Hikayenin Perde Arkası
Bu paragrafta geçen; "soyağacı", "insansı maymungil", "insan olma yoluna sokan makas", "insanı ortaya çıkaran tetikleme" gibi kavramlar Bilim ve Ütopya’nın hayallerinden başka birşeyi yansıtmamaktadır. Çünkü bunların hiçbiri bilimsel kanıtlarla doğrulanmamıştır. Somut kanıtları bulunmayan, hayali kavramları bir hikaye çerçevesinde ele alarak onlara rol biçmek, ve bu hikayeyi gerçekmiş gibi anlatmak bilimle bağdaşmamaktadır.
Evrimcilerin hayali soyağacı, organizmaların kompleksliklerine göre dizilmesinden başka birşey değildir. Burada bir ağaç yaparak bunun yapraklarına canlı türlerini yerleştirmek evrimi doğrulamaya yetmez. Burada önemli ve de gerekli olan şart, türler arasında kurulan hayali evrim ilişkilerinin nasıl gerçekleşmiş olabileceğini ortaya koymaktır. Genetik alanındaki tüm deney ve gözlemler, evrim teorisinin dayandığı rasgele mutasyonlarla basit organizmaların DNAlarına ‘bilgi’ eklenerek onları daha kompleks yapıdaki organizmaların DNAsına dönüştürmesinin mümkün olmadığını göstermektedir.
"İnsansı maymungil" kavramı, soyu tükenmiş insan ırkları ve maymun türlerine ait fosil kalıntılar üzerine inşa edilmiş hayali çıkarımlara dayanmaktadır.

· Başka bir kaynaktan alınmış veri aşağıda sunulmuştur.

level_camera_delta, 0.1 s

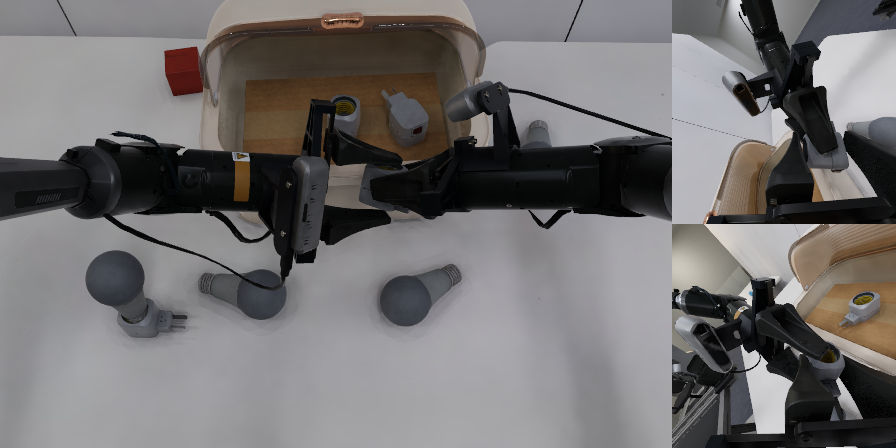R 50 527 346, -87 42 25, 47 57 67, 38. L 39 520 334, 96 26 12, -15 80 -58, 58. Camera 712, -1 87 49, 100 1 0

Evrimcilerin ara tür olarak gösterdikleri Australopithecus genusuna ait türlerin, insanlara benzer şekilde iki ayak üzerinde yürümediğini gösteren bilimsel kanıtlar, insansı maymungil kavramının bir hayalden ibaret olduğunu ortaya koymuştur. Homo genusuna dahil edilen ve evrimde ilkel canlılar olarak gösterilen türlerin de günümüz insanının farklı varyasyonlarından başka birşey olmadığı yönünde kabuller yaygınlaşmaktadır. (Bkz. "Hayatın Gerçek Kökeni", Harun Yahya, İstanbul 2000)

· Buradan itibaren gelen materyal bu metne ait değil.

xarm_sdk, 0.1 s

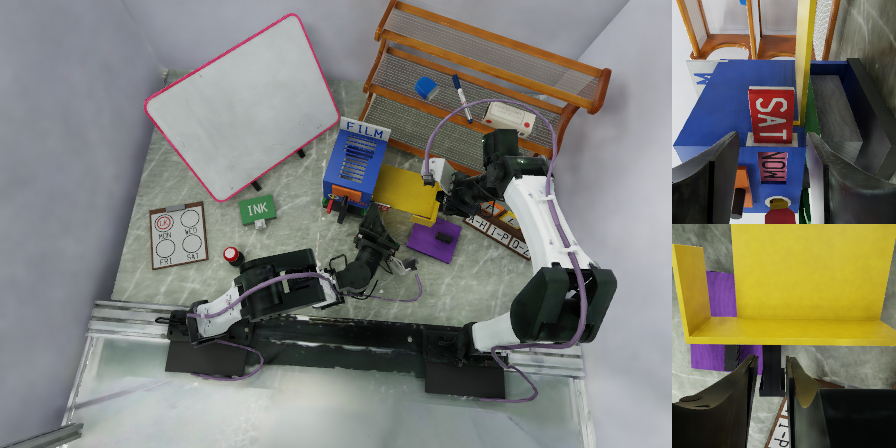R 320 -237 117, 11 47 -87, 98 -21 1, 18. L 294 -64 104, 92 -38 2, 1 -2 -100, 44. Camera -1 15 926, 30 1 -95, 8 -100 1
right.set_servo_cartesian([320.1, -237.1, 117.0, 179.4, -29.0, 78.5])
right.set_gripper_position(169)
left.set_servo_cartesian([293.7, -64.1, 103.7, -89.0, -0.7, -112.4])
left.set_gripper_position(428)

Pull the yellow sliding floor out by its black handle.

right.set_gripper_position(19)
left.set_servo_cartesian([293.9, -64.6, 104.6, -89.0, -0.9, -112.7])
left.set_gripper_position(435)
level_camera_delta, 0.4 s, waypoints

"İnsan olma yoluna sokan makas" ve "insanı ortaya çıkaran tetikleme" gibi kavramlar da birşey ifade etmemektedir. Çünkü bunlar insan DNAsıyla bazı primat türlerinin DNAlarının genetik analizlerle karşılaştırılması ve geçmişe yönelik hayali tahminlerde bulunulmasına dayanır. Bilim ve Ütopya’da 21-33 milyon yıl önce gerçekleştiği ileri sürülen ayrılma da böyle hayali bir tahmindir. Üstelik bu tahminlerin dayandığı genetik analiz yöntemleri geçersizdir. Moleküler saat hipotezine göre hareket eden evrimciler mitokondriyal DNA analizlerinden yola çıkarlar. Oysa evrim biyologlarının mitokondriyle ilgili kabullerinin hatalı olduğunu gösteren bilimsel kanıtlar mevcuttur.
Mitokondrilerin babadan da aktarıldığını gösteren bulgular karşısında Nature ve New Scientist gibi evrimci dergilerde, bu analizlerin evrim biyologlarının kabullerini geçersiz kıldığı itiraf edilmektedir. (Mitokondriyal DNA analizleriyle ilgili tutarsızlıkları buradan okuyabilirsiniz)
Sonuç:
Bilim ve Ütopya dergisinde yer alan bu hikaye tamamen Darwinist ön yargılarla oluşturulmuştur. Bir bilim dergisinde haberlerin ön yargıya değil bilimsel kanıtlara dayanması gerekmektedir. Bilim ve Ütopya objektif bir dergi olmak istiyorsa bu temel kuralı çiğneyen politikalardan vazgeçmelidir.